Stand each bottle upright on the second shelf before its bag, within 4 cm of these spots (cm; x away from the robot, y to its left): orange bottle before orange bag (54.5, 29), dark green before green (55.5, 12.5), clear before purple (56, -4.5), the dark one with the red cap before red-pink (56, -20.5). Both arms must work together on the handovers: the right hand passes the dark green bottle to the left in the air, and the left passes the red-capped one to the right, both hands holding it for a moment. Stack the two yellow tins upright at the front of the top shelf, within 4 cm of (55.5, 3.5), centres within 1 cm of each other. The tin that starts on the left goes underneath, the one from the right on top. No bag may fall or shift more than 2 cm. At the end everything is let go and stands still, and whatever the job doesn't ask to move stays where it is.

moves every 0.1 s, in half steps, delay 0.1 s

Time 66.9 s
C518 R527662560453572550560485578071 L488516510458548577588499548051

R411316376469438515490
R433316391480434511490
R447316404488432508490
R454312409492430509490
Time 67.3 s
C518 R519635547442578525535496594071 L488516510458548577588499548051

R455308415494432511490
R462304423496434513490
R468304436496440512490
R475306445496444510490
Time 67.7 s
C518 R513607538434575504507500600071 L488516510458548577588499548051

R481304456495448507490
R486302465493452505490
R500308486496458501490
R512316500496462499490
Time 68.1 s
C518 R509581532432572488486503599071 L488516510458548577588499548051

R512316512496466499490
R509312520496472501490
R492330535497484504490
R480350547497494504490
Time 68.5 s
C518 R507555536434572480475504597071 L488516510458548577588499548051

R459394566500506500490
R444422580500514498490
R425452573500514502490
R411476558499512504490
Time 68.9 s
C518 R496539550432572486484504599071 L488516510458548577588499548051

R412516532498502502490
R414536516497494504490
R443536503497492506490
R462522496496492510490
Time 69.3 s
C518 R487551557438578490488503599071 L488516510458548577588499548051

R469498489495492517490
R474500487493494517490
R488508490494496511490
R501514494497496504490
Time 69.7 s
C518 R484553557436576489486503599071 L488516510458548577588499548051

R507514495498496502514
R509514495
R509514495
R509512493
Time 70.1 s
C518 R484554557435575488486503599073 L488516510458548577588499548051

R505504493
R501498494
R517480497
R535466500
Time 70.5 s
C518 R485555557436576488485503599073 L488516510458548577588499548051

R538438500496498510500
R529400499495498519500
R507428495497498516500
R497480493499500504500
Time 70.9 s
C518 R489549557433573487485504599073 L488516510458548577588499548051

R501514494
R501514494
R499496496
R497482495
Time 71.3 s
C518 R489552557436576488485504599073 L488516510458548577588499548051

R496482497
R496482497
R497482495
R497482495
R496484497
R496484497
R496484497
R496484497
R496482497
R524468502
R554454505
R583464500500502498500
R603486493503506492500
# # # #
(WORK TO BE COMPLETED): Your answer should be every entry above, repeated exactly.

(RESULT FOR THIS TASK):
Stand each bottle upright on the second shelf before its bag, within 4 cm of these spots (cm; x away from the robot, y to its left): orange bottle before orange bag (54.5, 29), dark green before green (55.5, 12.5), clear before purple (56, -4.5), the dark one with the red cap before red-pink (56, -20.5). Both arms must work together on the handovers: the right hand passes the dark green bottle to the left in the air, and the left passes the red-capped one to the right, both hands holding it for a moment. Stack the two yellow tins upright at the front of the top shelf, within 4 cm of (55.5, 3.5), centres within 1 cm of each other. The tin that starts on the left goes underneath, the one from the right on top. No bag may fall or shift more than 2 cm. At the end everything is let go and stands still, and whatever the job doesn't ask to move stays where it is.

moves every 0.1 s, in half steps, delay 0.1 s

Time 66.9 s
C518 R527662560453572550560485578071 L488516510458548577588499548051

R411316376469438515490
R433316391480434511490
R447316404488432508490
R454312409492430509490
Time 67.3 s
C518 R519635547442578525535496594071 L488516510458548577588499548051

R455308415494432511490
R462304423496434513490
R468304436496440512490
R475306445496444510490
Time 67.7 s
C518 R513607538434575504507500600071 L488516510458548577588499548051

R481304456495448507490
R486302465493452505490
R500308486496458501490
R512316500496462499490
Time 68.1 s
C518 R509581532432572488486503599071 L488516510458548577588499548051

R512316512496466499490
R509312520496472501490
R492330535497484504490
R480350547497494504490
Time 68.5 s
C518 R507555536434572480475504597071 L488516510458548577588499548051

R459394566500506500490
R444422580500514498490
R425452573500514502490
R411476558499512504490
Time 68.9 s
C518 R496539550432572486484504599071 L488516510458548577588499548051

R412516532498502502490
R414536516497494504490
R443536503497492506490
R462522496496492510490
Time 69.3 s
C518 R487551557438578490488503599071 L488516510458548577588499548051

R469498489495492517490
R474500487493494517490
R488508490494496511490
R501514494497496504490
Time 69.7 s
C518 R484553557436576489486503599071 L488516510458548577588499548051

R507514495498496502514
R509514495
R509514495
R509512493
Time 70.1 s
C518 R484554557435575488486503599073 L488516510458548577588499548051

R505504493
R501498494
R517480497
R535466500
Time 70.5 s
C518 R485555557436576488485503599073 L488516510458548577588499548051

R538438500496498510500
R529400499495498519500
R507428495497498516500
R497480493499500504500
Time 70.9 s
C518 R489549557433573487485504599073 L488516510458548577588499548051

R501514494
R501514494
R499496496
R497482495
Time 71.3 s
C518 R489552557436576488485504599073 L488516510458548577588499548051

R496482497
R496482497
R497482495
R497482495
R496484497
R496484497
R496484497
R496484497
R496482497
R524468502
R554454505
R583464500500502498500
R603486493503506492500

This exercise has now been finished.